Nuclear fission occurs when a large atomic nucleus is split by means of neutron bobardment into smaller nuclei.
Nuclear fission occurs when an atomic nucleus is split into smaller nuclei. Unlike Radioactive decay, which is spontaneous and not considered a nuclear reaction, nuclear fission must be initiated by neutrons.
With the exception of hydrogen –which only contains a proton in its nucleus – all the elements are less massive than the mass of their constituent parts. For example helium contains four nucleon, 2 protons and 2 neutrons, in its nucleus. If you had added the mass of the individual nucleons together they would have more mass than a helium nucleus. So where has the mass gone? The missing mass has become the energy required to hold the nucleus together (the strong nuclear force) and this energy is known as the binding energy.
The table above shows the amount of binding energy in each nucleon of each element. The higher binding energy per nucleon the more stable the nucleus of the element is and all elements want to be as stable as possible. As you can see from the table Iron is the most stable (has the most binding energy per nucleon) element and as such neither nuclear fusion nor fission is possible. As you can see from the table, all elements with less mass then iron will release energy through nuclear fusion as these element gain nuclear binding energy per nucleon as their mass increases. Elements with more mass than iron have less binding energy per nucleon and so they release energy from splitting into less massive elements through nuclear fission.

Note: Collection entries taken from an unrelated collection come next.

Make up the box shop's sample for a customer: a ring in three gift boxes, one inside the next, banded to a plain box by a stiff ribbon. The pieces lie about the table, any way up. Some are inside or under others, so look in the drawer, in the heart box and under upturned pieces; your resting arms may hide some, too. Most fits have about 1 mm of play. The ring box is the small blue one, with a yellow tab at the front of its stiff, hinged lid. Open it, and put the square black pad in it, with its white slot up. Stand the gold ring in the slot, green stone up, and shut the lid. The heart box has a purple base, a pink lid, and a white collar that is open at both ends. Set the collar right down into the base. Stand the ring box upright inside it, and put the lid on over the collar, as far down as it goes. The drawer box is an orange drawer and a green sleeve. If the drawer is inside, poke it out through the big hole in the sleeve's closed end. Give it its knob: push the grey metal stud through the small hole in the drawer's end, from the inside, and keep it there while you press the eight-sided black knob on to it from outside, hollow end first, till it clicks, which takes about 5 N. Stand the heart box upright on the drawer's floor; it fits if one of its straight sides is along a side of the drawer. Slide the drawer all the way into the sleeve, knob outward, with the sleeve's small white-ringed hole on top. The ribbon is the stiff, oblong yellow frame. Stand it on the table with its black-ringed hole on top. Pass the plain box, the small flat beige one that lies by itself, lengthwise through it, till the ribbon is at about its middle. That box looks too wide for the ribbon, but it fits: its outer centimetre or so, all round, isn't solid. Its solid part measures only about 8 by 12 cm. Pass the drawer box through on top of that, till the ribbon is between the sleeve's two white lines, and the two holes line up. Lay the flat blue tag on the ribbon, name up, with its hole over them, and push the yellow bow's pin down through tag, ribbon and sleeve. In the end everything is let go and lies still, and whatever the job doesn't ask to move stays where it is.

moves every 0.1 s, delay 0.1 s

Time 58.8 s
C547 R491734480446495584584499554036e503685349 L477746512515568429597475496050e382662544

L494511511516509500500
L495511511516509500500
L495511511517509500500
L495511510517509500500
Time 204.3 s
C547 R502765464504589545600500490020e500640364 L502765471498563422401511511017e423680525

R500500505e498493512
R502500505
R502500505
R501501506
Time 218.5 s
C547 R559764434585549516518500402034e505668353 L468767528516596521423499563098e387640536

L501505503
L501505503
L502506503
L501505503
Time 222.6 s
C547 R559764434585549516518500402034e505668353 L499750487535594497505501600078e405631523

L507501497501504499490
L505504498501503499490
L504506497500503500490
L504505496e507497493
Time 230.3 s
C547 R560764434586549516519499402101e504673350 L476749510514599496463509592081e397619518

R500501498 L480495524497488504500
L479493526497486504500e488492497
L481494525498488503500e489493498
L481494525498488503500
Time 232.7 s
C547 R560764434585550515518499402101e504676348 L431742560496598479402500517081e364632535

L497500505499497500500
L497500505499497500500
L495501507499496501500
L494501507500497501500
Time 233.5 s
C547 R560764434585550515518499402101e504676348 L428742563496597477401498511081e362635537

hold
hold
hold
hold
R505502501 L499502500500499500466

It is possible to produce energy through the process of nuclear fission. This energy production is utilised in nuclear bombs and nuclear power stations. Nuclear power stations generally strike a nucleus of Uranium or plutonium using neutrons with the aim of causing the nucleus to split. Sometimes in neutron bombardment the neutron will actually combine making the uranium unstable which causes the nucleus to split but normally it is the force of the neutron that causes the fission to occur.
In nuclear reactors stable uranium or plutonium is bombarded with neutrons to induce nuclear fission. Striking a stable uranium atom with a free neutron can change the uranium into an unstable isotope of uranium. This unstable uranium will then split through radioactive decay producing two smaller atoms such as Krypton and Barium, energy (about 210 MeV) and even more neutrons. These neutrons are propelled out and will collide with another uranium nucleus causing a chain reaction. Each time energy is released, and it is quite possible for the chain reaction to get out of control if left to its own devices. To control the output and prevent too much energy release a neutron absorbing element is introduced. In reactors control rods are introduced which are made of boron or cadmium and absorb many of the free neutrons. The perfect ratio is that one of the free neutrons released hits another nucleus and this is said to be at critical state. If too few free neutrons are hitting the uranium 235 neutron, and instead being absorbed by either the uranium-238 or reactor casing etc, then the reaction is said to be sub critical. If more than one free neutron per fission strike a uranium-235 atom, and the chain reaction grows, the reaction is said to be supercritical and the rods can be lowered until criticality is reached once more.
The animation shows the reaction when a free neutron is absorbed by the nucleus but in most cases the propulsion of the free neutron is powerful enough to smash the nucleus apart which produces the same outcome.
Uranium makes the best fissile material as it is the largest naturally occurring nucleus on earth (that hasn’t spontaneously decayed). As such it is the obvious candidate if you are trying to split minute body you would attempt with the largest minute body possible. Additionally very large nuclei require more neutrons than protons to make them stable (due to the balance between the strong nuclear force and the electromagnetic force). This is where the additional free neutrons appear from to continue the reaction and the fission of a Uranium nucleus produces an average of 2.5 free neutrons.
The most common isotope of Uranium is uranium-238 which makes up 99.3% of all natural Uranium but this is not a very fissile material. What is more Uranium 238 can capture the valuable neutrons becoming Uranium 239. The isotope Uranium-235 is much more fissile but makes up only 0.7% of natural Uranium. Therefore Natural Uranium must be refined to increase the percent Uranium-235 which is an expensive and tedious process.
Energy from nuclear fission reactors is considered clean as no waste gases are produced that harm the environment. However there are concerns about the radioactive material produced, some of which have a very long half-life. When uranium-238 absorbs a neutron, for example, it produces uranium-239 which decays into plutonium-239 and has a half-life of 24,000 years.
Plutonium -239 can itself be used to produce nuclear fission in a specially designed reactor. The plutonium is bombarded with fast moving neutrons which split the plutonium neutron. The fission of which produces on average 2.9 neutrons and again this is controlled to only allowing 1 free neutron to continue the chain reaction. This time the additional free neutrons are absorbed by uranium-239 which is used to line the reactor wall and this creates or breeds more plutonium-239 which can be used in the core of the reactor later. This type of reactor is known as a fast breeder reactor and sounds like a good option for the environment. However there are many more technical difficulties with this type of reactor and plutonium-239 from these reactors can be used, without refinement, in nuclear weapons which creates new ethical problems.